How can I write self-application function in Haskell?

Question

I tried following code, but it generates type errors.

sa f = f f

• Occurs check: cannot construct the infinite type: t ~ t -> t1
• In the first argument of ‘f’, namely ‘f’
  In the expression: f f
  In an equation for ‘sa’: sa f = f f
• Relevant bindings include
    f :: t -> t1
      (bound at fp-through-lambda-calculus-michaelson.hs:9:4)
    sa :: (t -> t1) -> t1
      (bound at fp-through-lambda-calculus-michaelson.hs:9:1)

Answer 1

Use a newtype to construct the infinite type.

newtype Eventually a = NotYet (Eventually a -> a)

sa :: Eventually a -> a
sa eventually@(NotYet f) = f eventually

In GHC, eventually and f will be the same object in memory.

Answer 2

I don't think there is a single self-application function that will work for all terms in Haskell. Self-application is a peculiar thing in typed lambda calculus, which will often evade typing. This is related to the fact that with self-application we can express the fixed-point combinator, which introduces inconsistencies into the type system when viewed as a logical system (see Curry-Howard correspondence).

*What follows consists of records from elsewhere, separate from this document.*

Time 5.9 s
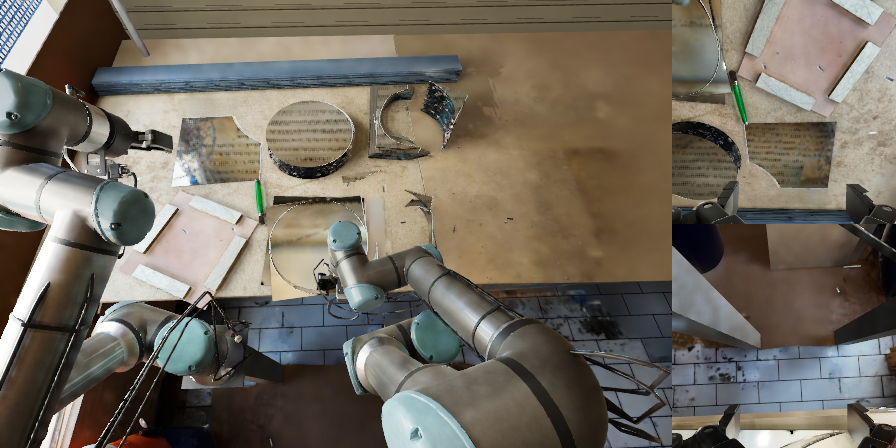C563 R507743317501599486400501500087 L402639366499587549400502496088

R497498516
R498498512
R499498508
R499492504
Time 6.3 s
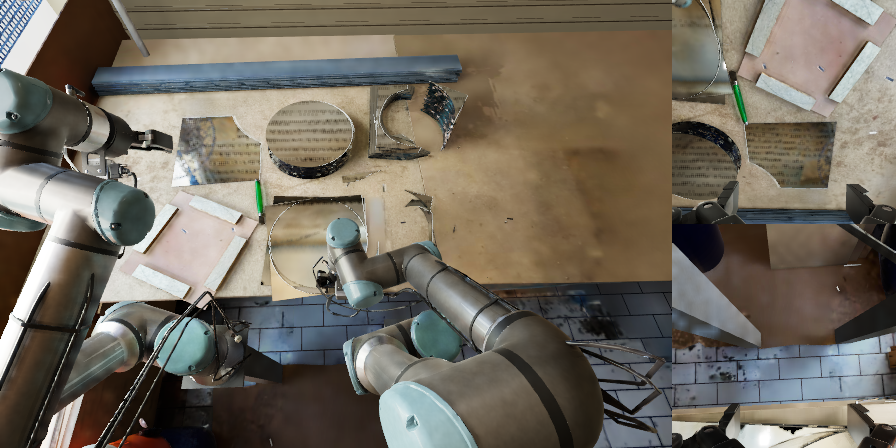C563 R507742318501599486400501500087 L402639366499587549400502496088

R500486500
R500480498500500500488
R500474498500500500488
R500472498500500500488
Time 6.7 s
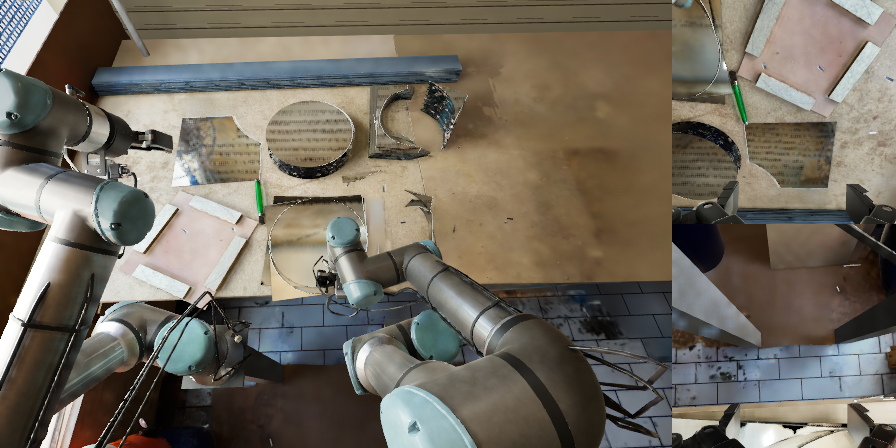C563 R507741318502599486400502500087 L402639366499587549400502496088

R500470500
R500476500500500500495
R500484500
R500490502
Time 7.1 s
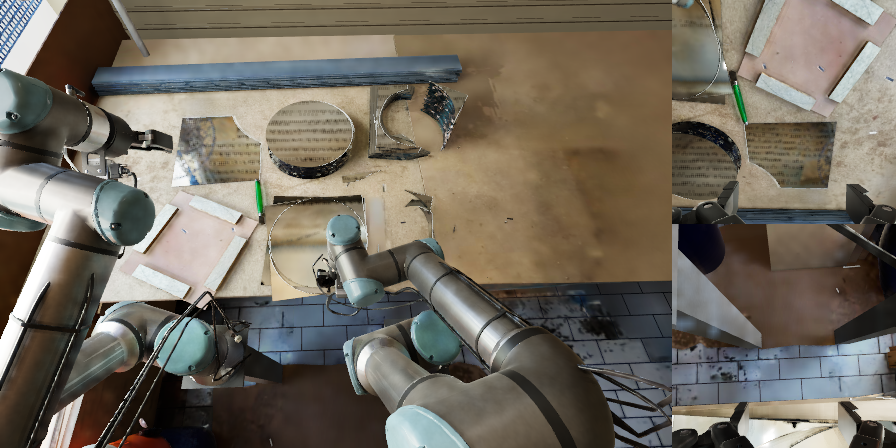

You asked about applying it to the id function. In the self application id id, the two ids have different types. More explicitly it's (id :: (A -> A) -> (A -> A)) (id :: A -> A) (for any type A). We could make a self-application specifically designed for the id function:

sa :: (forall a. a -> a) -> b -> b
sa f = f f

ghci> :t sa id
sa id :: b -> b

which works just fine, but is rather limited by its type.

Using RankNTypes you can make families of self-application functions like this, but you're not going to be able to make a general self-application function such that sa t will be well-typed iff t t is well-typed (at least not in System Fω ("F-omega"), which GHC's core calculus is based on).

The reason, if you work it out formally (probably), is that then we could get sa sa, which has no normal form, and Fω is known to be normalizing (until we add fix of course).

Answer 3

This is because the untyped lambda calculus is in some way more powerful than Haskell. Or, to put it differently, the untyped lambda calculus has no type system. Thus, it has no sound type system. Whereas Haskell does have one.

This shows up not only with self application, but in any cases where infinite types are involved. Try this, for example:

i x = x
s f g x = f x (g x)
s i i

It is astonishing how the type system finds out that the seemingly harmless expresion s i i should not be allowed with a sound type system. Because, if it were allowed, self application would be possible.